Many solvers, including Amy Reynaldo, were able to spot the message after reading the episode’s plot summary: “Homer gets a job breaking up couples, and Lisa becomes an expert crossword puzzle solver, but Homer bets against her in a competition.” This summary, though, does not mention that Lisa is so enraged by this that she renounces the name “Simpson” and adopts her mother’s maiden name “Bouvier,” going so far as to make a “LISA B.” T-shirt. This Will Be Important Later. (Except the T-shirt part.)

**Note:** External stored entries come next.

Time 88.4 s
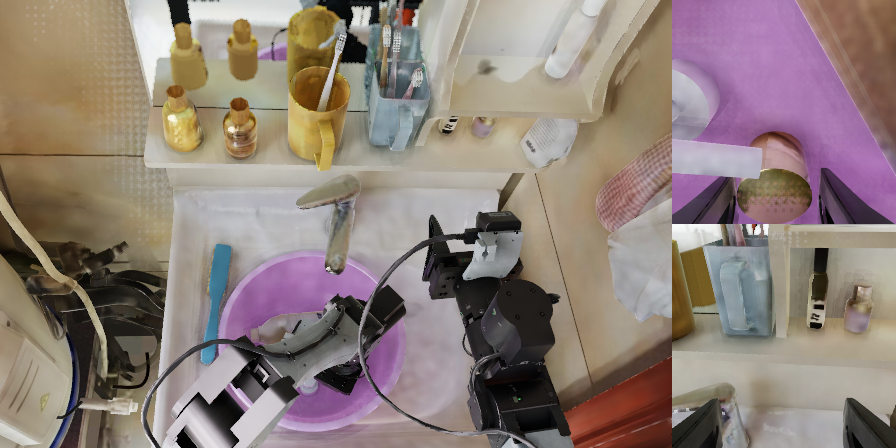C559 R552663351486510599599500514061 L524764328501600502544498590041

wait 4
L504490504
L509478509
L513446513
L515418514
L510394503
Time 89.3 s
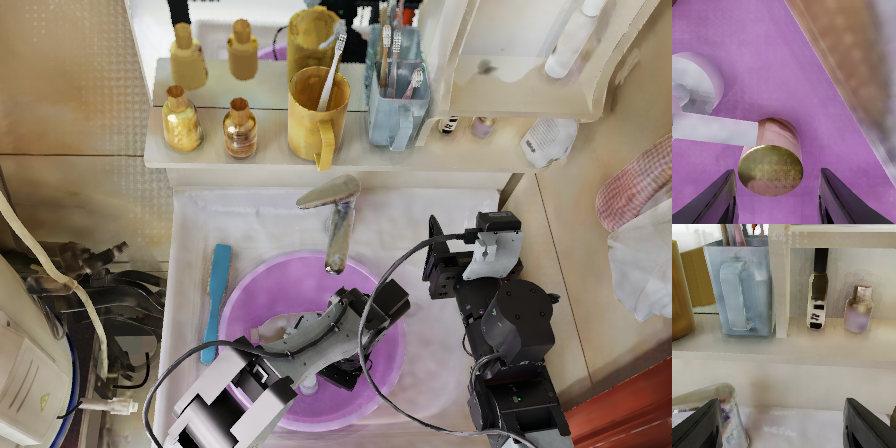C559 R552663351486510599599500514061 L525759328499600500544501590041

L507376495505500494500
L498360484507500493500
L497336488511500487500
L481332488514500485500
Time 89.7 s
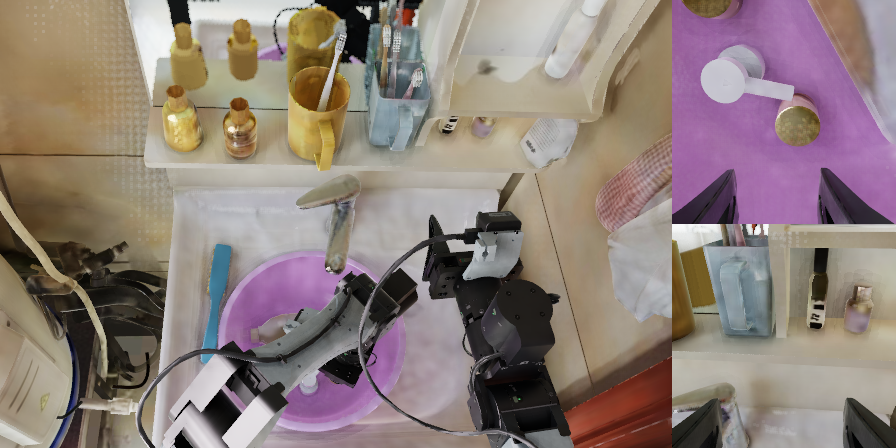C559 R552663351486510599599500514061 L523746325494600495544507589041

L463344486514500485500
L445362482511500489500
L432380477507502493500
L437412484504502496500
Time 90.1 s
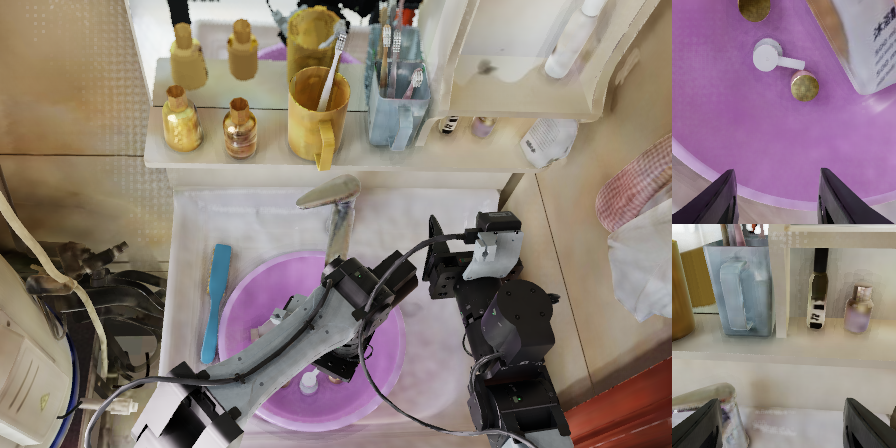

The simplest type of Vector Three is a one-shape, which includes the diagonal line drawn by DUMB DAD. I seem to remember a few diagonal-line puzzles from my earlier solving days, which makes sense, since it’s the most obvious “third direction” to take. These days, though, it seems like the newspapers prefer a more creative use of the canvas.
Jim Horne’s collection of unusually “visual” New York Times crosswords includes the shapes of a Golden Ratio spiral, a crude star, a martini, a house, a sailboat, the Gateway Arch, a treble clef, a bat, a hangman, a tree, an infinity symbol, the Eiffel tower, a musical note, an umbrella, Henri Matisse’s La Bateau, the planets in a lunar eclipse, a snowman, the liberty bell, the letter A, the letter S, a V-formation, two Christmas trees, a double helix, a clock at midnight, and the Big Dipper. More shapes are doubtless soon to come to the Times. Probably nothing too Freudian, though.
Oh, and for solvers who want to celebrate the special qualities of paper in an increasingly digital society, two Vector Threes transformed their grids into an unfolded paper airplane and an unfolded six-sided die. Horne’s near-comprehensive list covers both of these, but (at this writing) it somehow missed the unfolded Mad Magazine fold-in, though. What, me picky?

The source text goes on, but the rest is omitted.